I was struck by one of the dozens of comments on my “human doom loop” piece that cautioned me against saying we’re “post-pandemic.” To this commenter, the pandemic is still not over. (And indeed, with a bird flu on the horizon, maybe a new pandemic is in the works.)
But while we can argue over that sentiment — the WHO did say the health emergency of the pandemic was over 615 days ago — the comment points to a bigger issue: the pandemic’s daily impacts are fading, but the trauma of this time period is still completely and totally with many of us.
As we approach the fifth anniversary of the March 2020 lockdowns in the U.S, the look-backs are coming. I think we should embrace the tendency to document and remember how life was before the pandemic, and to research and report how different it has been since 2020.
Most people want to move on from the pandemic. It can be grating to constantly see stats about office occupancy, downtown foot traffic, or population compared with December 2019. But we are truly only beginning to understand the pandemic as a significant turning point, and there are benefits to examining how nearly every facet of our society has shifted since 2020. The fact that Google Scholar finds more than 500,000 review papers exploring the COVID-19 pandemic indicates there’s a lot worth studying in the before-and-after.
Turning points matter
We are approaching the 80th anniversary of the end of World War II this year, and despite the fact that only 1 percent of the world’s population was born before 1945, we still use the words Pre-War and Post-War a lot. That’s because it was a massive turning point in human history, and like the pandemic, a global trauma.
After 1945, so much changed I can’t even do it justice in a summary paragraph: whether it was the addition of 70 million Americans in the Baby Boom; or the construction of entire cities from scratch, such as Phoenix, which quadrupled its population in the 1950s; or the way the U.S. came out of the war as a newly dominant economic and political player on the global stage. The point is that you couldn’t understate 1945 as a turning point no matter how important it was to move on from the war.
The post-pandemic era will represent a similarly distinct departure from everything that came before it. Charts like this one below that show a staggering change in remote work after 2020. Denoting this change as “post-pandemic” is useful not only because it demarcates the beginning of a new era, but also because it reminds everyone of what dramatic societal changes the pandemic produced.

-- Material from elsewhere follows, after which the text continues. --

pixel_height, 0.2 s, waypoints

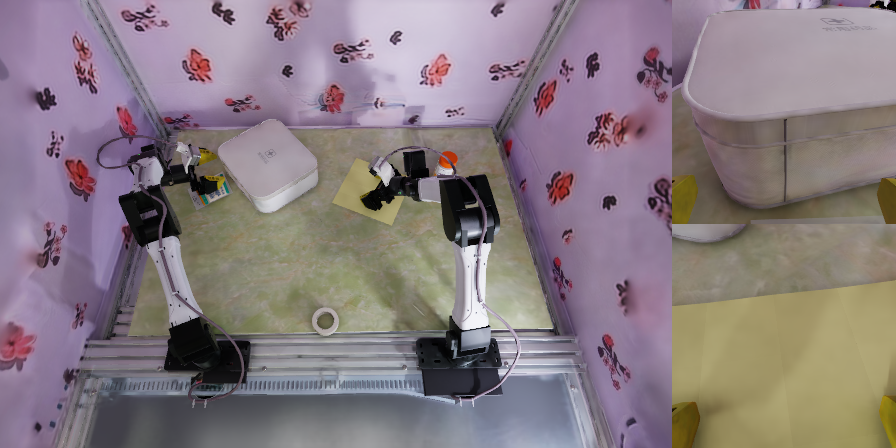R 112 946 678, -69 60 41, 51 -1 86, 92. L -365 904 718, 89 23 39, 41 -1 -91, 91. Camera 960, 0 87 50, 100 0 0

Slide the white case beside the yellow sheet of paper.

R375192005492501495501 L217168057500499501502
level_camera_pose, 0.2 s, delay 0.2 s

The Great Recession Faded From Memory
Frankly, I think we’ve spent too little time exploring some other major turning points in recent history. It’s been 17 years since the Great Recession, and while there were plenty of reports on its impact shortly afterwards, nowadays we rarely discuss its impact.
But lessons from 2008 are still relevant today. It was a turning point in the housing market, with ongoing reverberations. Just look below at the downslide in housing starts. We’ve yet to recover normal levels of housing production since 2008.